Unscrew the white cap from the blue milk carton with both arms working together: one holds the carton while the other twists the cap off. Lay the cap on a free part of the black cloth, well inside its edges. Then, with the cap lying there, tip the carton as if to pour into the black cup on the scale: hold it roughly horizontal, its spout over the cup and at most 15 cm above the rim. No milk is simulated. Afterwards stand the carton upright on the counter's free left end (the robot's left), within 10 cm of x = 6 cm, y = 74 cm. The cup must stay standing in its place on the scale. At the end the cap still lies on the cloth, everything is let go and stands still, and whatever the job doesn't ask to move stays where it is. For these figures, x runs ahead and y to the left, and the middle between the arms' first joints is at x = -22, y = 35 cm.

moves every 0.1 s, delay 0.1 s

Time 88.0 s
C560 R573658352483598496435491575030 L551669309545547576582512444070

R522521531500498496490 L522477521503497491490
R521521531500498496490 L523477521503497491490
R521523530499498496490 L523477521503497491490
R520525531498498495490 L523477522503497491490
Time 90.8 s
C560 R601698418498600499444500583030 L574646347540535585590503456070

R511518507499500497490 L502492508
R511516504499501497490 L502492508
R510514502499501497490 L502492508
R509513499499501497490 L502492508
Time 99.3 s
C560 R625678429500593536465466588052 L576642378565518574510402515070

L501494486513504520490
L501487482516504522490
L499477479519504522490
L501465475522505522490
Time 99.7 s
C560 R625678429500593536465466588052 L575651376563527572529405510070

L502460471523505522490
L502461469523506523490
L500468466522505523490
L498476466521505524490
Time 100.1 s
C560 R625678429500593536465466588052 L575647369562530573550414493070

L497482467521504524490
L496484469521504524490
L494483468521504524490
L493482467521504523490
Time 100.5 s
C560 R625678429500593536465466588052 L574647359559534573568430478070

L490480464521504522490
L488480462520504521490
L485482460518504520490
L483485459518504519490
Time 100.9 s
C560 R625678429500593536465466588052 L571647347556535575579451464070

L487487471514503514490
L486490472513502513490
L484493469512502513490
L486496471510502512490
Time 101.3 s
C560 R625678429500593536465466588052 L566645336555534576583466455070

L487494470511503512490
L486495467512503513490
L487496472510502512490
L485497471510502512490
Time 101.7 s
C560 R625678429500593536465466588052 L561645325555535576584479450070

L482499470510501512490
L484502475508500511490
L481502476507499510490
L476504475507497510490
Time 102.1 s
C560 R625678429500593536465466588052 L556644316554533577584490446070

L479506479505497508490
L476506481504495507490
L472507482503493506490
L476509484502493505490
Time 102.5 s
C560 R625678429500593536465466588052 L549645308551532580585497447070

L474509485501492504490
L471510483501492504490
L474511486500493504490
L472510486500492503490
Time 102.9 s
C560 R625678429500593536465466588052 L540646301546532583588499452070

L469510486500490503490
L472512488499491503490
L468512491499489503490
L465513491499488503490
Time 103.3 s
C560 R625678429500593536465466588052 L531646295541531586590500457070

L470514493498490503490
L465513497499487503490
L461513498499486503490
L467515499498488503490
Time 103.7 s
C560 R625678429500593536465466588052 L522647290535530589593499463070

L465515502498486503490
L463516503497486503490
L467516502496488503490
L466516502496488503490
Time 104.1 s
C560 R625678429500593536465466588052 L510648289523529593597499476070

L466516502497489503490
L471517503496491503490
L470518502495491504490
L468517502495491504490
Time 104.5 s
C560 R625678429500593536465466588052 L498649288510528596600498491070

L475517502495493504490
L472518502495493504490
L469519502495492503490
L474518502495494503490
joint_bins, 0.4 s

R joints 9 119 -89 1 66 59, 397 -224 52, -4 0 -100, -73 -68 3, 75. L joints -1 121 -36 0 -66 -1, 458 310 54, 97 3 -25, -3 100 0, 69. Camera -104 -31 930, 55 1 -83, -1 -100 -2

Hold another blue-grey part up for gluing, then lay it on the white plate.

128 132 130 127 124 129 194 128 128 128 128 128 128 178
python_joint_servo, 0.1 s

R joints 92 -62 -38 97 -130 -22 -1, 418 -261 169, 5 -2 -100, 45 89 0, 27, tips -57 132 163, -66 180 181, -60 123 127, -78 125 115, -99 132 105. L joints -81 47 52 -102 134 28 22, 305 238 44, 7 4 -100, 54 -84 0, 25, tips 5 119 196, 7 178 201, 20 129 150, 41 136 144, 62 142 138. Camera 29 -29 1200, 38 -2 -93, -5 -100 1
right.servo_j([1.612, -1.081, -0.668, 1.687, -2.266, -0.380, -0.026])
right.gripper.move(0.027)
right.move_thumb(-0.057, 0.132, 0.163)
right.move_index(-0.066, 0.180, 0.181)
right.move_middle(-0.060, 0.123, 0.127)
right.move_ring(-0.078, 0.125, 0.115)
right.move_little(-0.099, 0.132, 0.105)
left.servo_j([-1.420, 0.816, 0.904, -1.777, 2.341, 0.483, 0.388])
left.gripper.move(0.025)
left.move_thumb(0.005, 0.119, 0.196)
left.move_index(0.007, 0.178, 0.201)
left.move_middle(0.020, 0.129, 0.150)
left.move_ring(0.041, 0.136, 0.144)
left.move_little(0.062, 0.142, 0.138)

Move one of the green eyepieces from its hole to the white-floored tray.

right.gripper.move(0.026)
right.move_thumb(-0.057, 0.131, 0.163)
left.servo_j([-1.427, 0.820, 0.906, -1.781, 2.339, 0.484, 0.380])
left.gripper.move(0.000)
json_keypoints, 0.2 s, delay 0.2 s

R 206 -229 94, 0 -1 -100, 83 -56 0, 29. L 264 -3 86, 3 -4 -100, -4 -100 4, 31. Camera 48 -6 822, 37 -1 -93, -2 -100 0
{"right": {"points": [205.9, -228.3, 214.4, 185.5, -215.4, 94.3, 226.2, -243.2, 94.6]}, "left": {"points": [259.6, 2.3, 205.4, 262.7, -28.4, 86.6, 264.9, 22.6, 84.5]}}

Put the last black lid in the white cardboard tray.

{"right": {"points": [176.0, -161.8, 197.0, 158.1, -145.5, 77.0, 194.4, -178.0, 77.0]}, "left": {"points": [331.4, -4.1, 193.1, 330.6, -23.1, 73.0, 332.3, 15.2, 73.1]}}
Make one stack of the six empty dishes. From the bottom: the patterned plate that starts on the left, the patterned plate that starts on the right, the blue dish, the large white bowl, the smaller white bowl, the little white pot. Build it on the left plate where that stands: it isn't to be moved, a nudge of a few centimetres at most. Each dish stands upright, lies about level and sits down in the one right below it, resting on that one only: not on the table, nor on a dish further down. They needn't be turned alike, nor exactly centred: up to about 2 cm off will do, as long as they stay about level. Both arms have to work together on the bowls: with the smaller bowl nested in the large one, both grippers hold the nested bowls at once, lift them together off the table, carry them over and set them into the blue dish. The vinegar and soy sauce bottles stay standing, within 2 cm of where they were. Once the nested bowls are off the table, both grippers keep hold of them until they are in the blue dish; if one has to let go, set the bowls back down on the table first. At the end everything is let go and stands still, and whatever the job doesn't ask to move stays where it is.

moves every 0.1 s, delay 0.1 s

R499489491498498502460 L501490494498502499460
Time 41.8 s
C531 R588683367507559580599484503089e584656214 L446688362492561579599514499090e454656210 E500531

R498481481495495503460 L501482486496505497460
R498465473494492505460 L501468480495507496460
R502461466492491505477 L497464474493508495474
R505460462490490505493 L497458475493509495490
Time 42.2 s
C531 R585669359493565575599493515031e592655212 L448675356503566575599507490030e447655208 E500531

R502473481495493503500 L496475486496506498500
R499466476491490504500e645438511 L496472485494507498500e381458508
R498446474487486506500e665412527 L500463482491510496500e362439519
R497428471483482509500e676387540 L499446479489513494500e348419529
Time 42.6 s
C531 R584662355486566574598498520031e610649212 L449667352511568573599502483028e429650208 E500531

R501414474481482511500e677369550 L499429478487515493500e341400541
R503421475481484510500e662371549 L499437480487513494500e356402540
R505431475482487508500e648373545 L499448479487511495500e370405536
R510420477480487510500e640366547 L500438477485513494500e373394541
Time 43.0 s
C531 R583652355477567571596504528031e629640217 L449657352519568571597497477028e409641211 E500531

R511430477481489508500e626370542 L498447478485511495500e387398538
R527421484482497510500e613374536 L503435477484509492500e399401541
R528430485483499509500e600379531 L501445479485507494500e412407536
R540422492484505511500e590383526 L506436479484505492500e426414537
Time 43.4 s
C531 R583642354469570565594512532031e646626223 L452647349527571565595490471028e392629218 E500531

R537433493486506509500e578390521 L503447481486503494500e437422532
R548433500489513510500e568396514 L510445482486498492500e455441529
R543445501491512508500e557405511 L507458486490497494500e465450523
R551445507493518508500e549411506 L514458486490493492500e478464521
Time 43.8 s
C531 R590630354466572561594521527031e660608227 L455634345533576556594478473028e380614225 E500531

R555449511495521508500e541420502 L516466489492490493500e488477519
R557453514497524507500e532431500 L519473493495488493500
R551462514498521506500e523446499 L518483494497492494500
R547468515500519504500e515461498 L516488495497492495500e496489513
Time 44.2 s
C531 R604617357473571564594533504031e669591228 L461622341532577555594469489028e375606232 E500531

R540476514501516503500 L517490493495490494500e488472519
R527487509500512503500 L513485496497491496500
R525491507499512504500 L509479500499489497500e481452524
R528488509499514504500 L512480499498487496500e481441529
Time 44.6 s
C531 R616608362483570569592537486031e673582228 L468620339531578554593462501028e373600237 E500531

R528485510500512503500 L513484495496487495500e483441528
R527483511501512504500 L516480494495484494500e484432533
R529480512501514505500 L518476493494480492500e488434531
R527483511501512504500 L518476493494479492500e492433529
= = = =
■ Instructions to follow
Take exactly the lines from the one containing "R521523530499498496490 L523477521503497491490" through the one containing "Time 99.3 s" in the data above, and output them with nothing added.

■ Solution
R521523530499498496490 L523477521503497491490
R520525531498498495490 L523477522503497491490
Time 90.8 s
C560 R601698418498600499444500583030 L574646347540535585590503456070

R511518507499500497490 L502492508
R511516504499501497490 L502492508
R510514502499501497490 L502492508
R509513499499501497490 L502492508
Time 99.3 s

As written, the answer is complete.